Taylor’un savunduğu “bağımsızlık” durumu önce “bağımlı” olmaktan geçiyor. Buradaki “bağımlılık” yetişkinlerin kendi oluşturdukları değerlere çocuklarını bağlamaktan öte, çocuklarla kurulan güvenli bağ olarak öne çıkıyor. Bu bağımlılık esnasında çocukla kurulan ilişki paha biçilmez bir hal alıyor. Taylor makalesine şöyle devam ediyor: “Çocuklar genellikle genç yaşantılarında karşılaştıkları durumlarda ne düşüneceklerini ve hissedeceklerini bilemezler. Dolayısıyla bu durumlara nasıl tepki verileceği konusunda başka kaynaklar ararlar. Bu bağlamda, yaratacağınız güvenli bağımlılık, onları kendileri için en iyi kararları vermeleri ve ihtiyaç duydukları tavsiyeyi duymaları için cesaretlendirecektir. Alt metinde anlatılmak istenen, çocuklarınızın doğru kararlar alabileceklerine güvenene kadar onları “vahşi hayatla” tanıştırmamaktan geçiyor.”
 
Güvenli alanlar nasıl yaratılır?
 
Bu noktada Taylor bağımsız çocuklar yerine özgüvenli çocuklar yetiştirmekten bahsetmeye başlıyor. Kelimelerin birbirine benzer anlamları olması kafaları karıştırsa da sözcükleri ayrıştırdığımızda daha derin ve sağlam bir yere doğru yol alabileceğimizi vurguluyor. Bağımsızlık “dış denetimden özgür” olarak tanımlanıyor. Oysa yukarıda anlatıldığı üzere bu çocuklar için pek mümkün değil. Buna karşılık, özgüven; insanın kişisel yeteneklerine ve kendi için bir şeyler yapabilmeye güven duymasını anlatıyor.
 
Bilişsel (Örnek: bilgi toplama, analiz ve karar verme)
Duygusal (Örnek: üzüntü, hayal kırıklığı, öfke gibi duyguları regüle etme (sakinleştirme, kontrol etme))
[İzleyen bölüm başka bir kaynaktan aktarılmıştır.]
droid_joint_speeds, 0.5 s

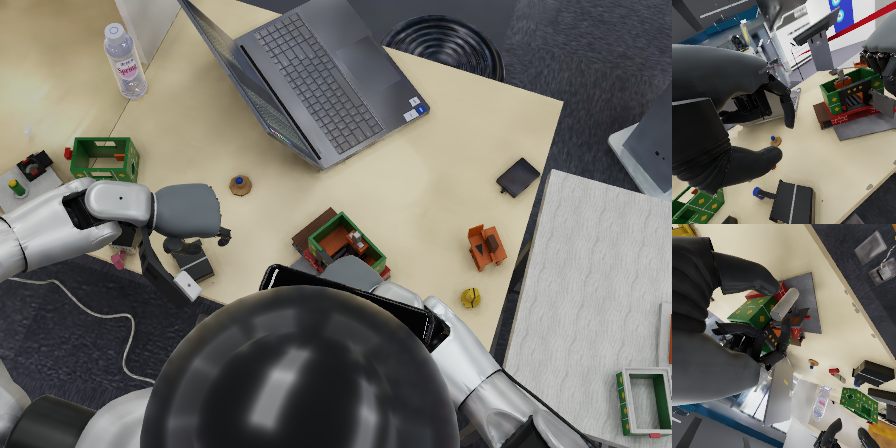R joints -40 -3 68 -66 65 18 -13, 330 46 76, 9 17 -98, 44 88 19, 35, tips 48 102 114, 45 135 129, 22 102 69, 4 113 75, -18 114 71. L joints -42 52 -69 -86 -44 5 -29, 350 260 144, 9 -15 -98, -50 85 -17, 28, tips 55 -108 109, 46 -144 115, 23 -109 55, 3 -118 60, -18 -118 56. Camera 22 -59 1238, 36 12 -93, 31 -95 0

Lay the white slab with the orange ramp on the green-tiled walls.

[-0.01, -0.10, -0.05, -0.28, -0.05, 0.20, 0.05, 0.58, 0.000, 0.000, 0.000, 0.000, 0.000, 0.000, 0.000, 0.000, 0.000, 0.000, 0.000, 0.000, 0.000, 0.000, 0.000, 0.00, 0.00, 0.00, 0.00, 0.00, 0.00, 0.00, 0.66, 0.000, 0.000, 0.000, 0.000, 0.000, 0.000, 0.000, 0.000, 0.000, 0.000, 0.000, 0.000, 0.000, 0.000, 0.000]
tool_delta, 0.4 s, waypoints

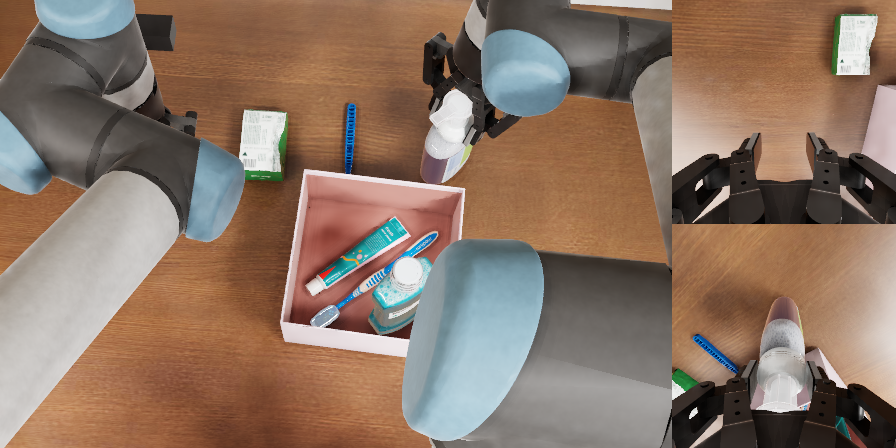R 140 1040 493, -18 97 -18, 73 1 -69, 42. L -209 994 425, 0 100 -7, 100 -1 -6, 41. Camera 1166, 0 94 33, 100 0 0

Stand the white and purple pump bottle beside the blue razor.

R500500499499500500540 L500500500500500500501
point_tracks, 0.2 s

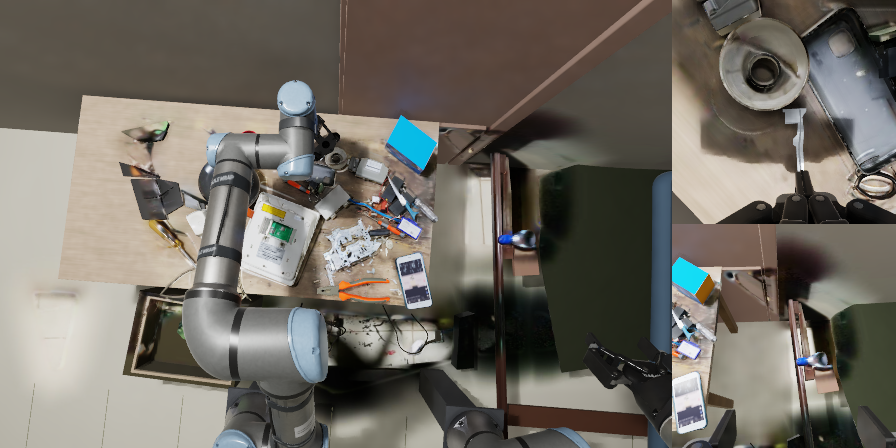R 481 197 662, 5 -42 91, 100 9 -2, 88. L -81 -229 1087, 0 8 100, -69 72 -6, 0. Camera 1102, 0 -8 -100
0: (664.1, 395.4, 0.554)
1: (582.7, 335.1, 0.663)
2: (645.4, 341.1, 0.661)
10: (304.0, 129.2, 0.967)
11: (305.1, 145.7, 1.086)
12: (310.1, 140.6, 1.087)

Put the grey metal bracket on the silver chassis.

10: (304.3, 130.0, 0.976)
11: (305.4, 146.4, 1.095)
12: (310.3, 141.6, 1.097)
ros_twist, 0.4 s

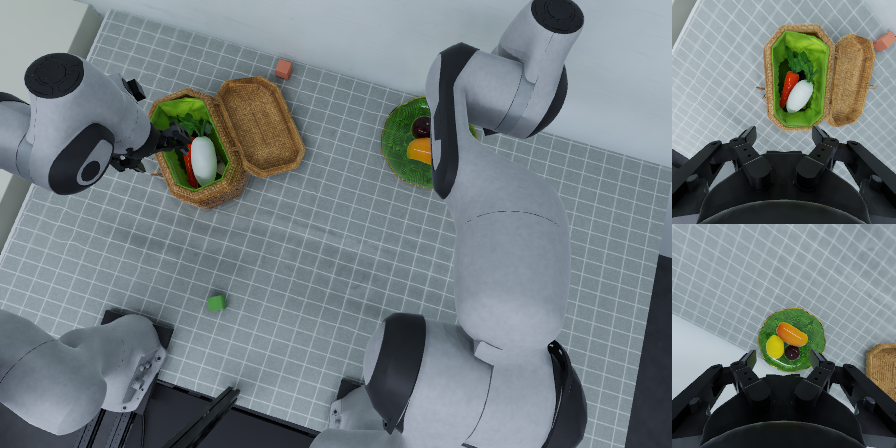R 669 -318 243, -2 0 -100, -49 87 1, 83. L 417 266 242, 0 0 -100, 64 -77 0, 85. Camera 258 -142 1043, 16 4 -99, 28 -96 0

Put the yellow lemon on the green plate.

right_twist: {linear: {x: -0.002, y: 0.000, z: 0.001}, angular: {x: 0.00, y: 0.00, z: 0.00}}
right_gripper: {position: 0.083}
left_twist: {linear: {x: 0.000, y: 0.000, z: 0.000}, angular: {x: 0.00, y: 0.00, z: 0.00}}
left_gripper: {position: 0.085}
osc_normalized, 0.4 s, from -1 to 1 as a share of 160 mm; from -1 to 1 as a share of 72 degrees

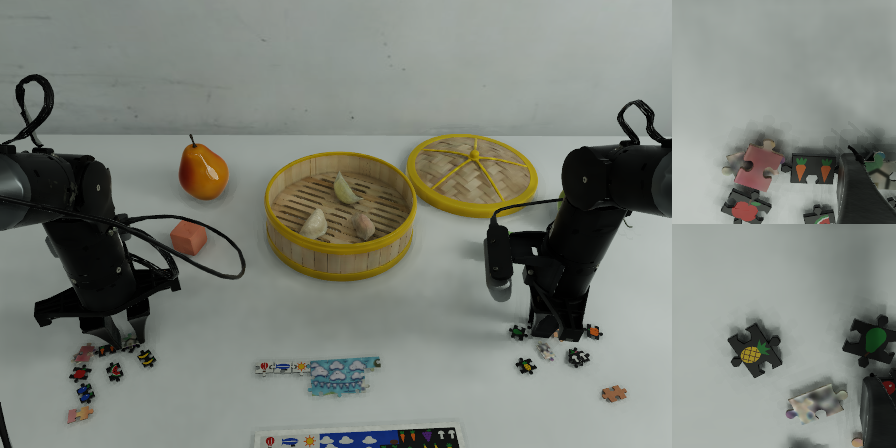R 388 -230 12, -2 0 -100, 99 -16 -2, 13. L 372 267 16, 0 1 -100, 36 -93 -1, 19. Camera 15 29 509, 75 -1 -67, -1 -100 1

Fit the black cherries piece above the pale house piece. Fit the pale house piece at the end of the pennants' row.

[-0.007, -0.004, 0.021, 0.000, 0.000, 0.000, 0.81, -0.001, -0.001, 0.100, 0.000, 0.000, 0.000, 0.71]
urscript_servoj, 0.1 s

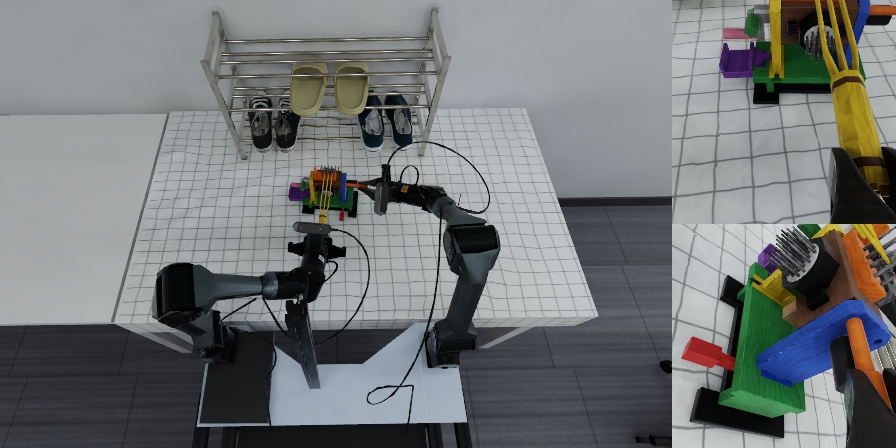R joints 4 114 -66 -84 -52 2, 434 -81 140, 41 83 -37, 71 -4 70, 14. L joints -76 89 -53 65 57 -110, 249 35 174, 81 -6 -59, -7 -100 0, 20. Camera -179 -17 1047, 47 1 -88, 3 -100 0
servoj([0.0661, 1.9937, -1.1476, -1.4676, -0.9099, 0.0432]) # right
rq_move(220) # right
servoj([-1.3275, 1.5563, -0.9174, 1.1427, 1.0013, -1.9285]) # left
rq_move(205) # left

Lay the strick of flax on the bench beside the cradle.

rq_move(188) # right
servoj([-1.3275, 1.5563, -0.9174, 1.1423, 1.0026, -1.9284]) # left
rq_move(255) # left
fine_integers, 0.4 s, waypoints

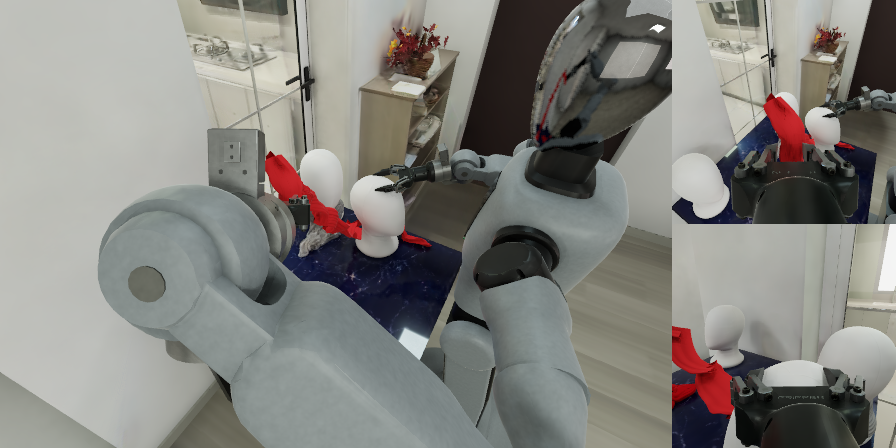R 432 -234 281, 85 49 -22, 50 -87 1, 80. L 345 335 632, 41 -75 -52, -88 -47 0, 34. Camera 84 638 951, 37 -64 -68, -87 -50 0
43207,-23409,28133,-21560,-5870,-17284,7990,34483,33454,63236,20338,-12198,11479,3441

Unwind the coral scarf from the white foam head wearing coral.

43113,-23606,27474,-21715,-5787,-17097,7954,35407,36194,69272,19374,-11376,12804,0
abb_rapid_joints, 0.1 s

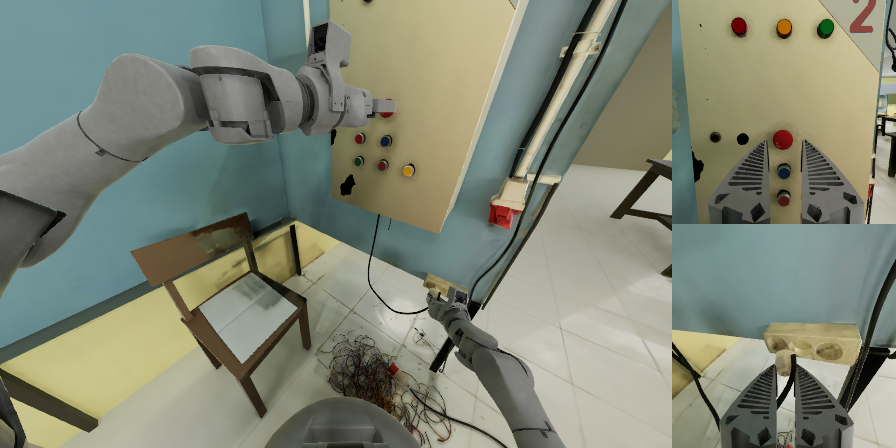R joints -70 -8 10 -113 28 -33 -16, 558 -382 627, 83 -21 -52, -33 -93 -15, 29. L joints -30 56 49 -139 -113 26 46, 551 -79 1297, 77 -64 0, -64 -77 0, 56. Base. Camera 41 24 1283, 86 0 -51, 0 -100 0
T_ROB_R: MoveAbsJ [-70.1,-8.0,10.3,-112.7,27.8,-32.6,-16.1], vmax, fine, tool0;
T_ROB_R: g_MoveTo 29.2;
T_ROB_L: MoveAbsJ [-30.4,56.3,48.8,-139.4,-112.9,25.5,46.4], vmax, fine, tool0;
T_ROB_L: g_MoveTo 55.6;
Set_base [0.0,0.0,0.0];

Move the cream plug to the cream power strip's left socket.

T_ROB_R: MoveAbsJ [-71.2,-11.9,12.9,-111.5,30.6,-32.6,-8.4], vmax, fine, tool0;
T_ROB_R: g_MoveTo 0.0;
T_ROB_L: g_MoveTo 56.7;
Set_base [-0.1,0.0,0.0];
Davranışsal (Örnek: ders çalışmak, bir iş yapmak)
Pratik (Örnek: çamaşırları yıkamak, yemek yapmak)

Taylor; “Bu araçlar çocuklar için güvenli alanlar oluşturmanıza yardımcı oluyor. Bağımsızlığın aksine, çocuğunuzun yetenekleri, düşünceleri ve kapasitesi onların daha derin ve güvenli bir dünya oluşturmalarına zemin hazırlıyor,” diye devam ettiği makalesini şöyle sonlandırıyor; “Özetle tavsiyem; Çocuklarınızı kendinize bağımlı kılarken (size bağlı kalmaları anlamında kullanıyorum bu sözü) çocukluktan yetişkinliğe geçerken kendilerine güvenmeleri için ihtiyaç duyacakları bütün araçları onlara verin.”